Solution: Confirm with your platform administrator that the pre-execution classifier is active. Try a longer period (30 or 90 days) to capture historical data. Once at least one execution records classifier dimensions, the tab will show data.

Classifier Timeout Rate Is High

A timeout rate above 0.5% means the classifier is frequently exceeding its 1,000 ms budget, which may add latency to execution starts.

Solution: Contact support. High timeout rates may indicate infrastructure resource pressure or a classifier configuration issue.

Variants Tab Shows No Data

The Variants tab shows a no-data state when no CCS variant loads or DreamState cycles are recorded for the selected period.

Possible causes:

  • The pre-execution classifier is not yet selecting non-full variants (Phase 3 feature)
  • The selected period predates Phase 3 activation
  • No nightly DreamState cycles have run yet for any agent

Solution: Confirm with your platform administrator that Phase 3 is active.
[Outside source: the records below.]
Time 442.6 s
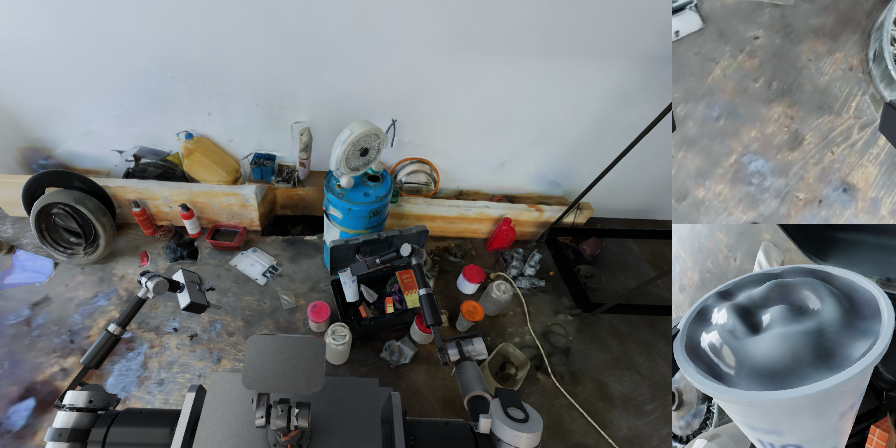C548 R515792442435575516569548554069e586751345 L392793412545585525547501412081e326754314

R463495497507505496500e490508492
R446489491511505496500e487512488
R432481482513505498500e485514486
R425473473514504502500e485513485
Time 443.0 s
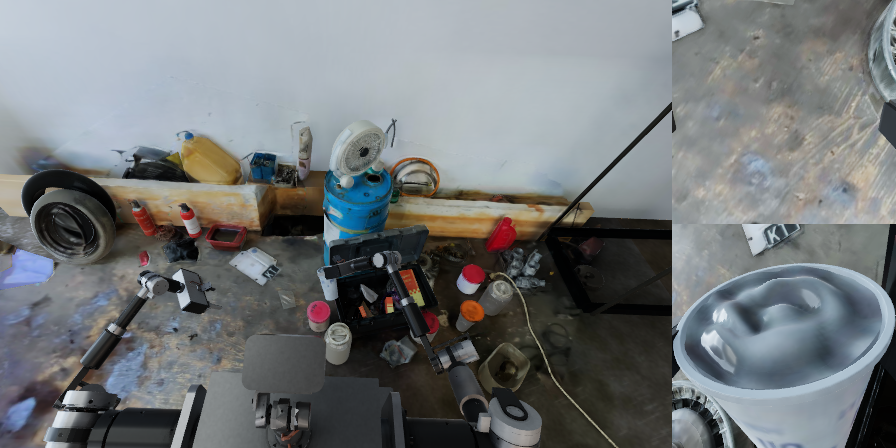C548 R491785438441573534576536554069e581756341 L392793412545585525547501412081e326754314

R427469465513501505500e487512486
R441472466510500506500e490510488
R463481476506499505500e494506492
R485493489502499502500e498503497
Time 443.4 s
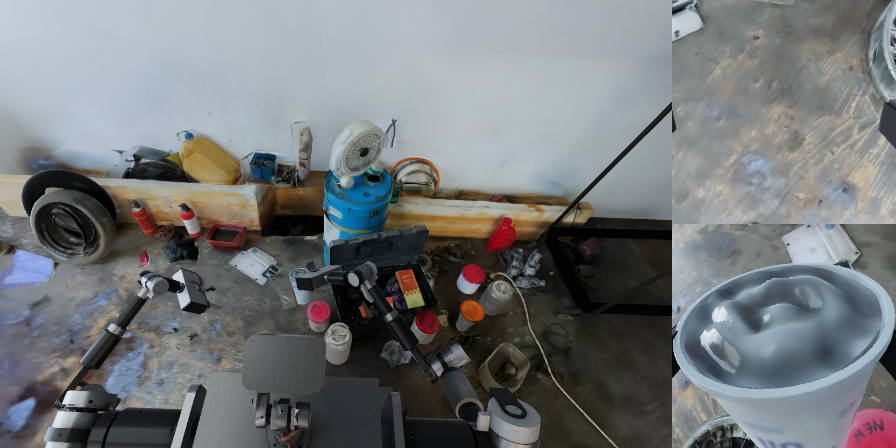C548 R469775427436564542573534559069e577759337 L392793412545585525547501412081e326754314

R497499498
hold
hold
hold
Try a longer period (30 or 90 days). Once the classifier picks at least one non-full variant or a DreamState cycle completes, the tab shows data.

Cost Guardrail Shows Degraded

The BR-027 guardrail trips when the Stage 2 nightly DreamState generation cost exceeds 1.20 times the Stage 1 baseline on consecutive nights. In degraded mode only a limited subset of variants is generated.

Solution: Contact your platform administrator. Manual intervention is the only way to clear the degraded state. Until cleared, the Variants tab KPI card shows Degraded in red.

Code Mode Section Not Visible

Code Mode Analytics is automatically hidden until at least one execution uses Code Mode.

Solution: Enable Code Mode on an agent (experimental feature) and trigger at least one execution. The section will appear after data is available.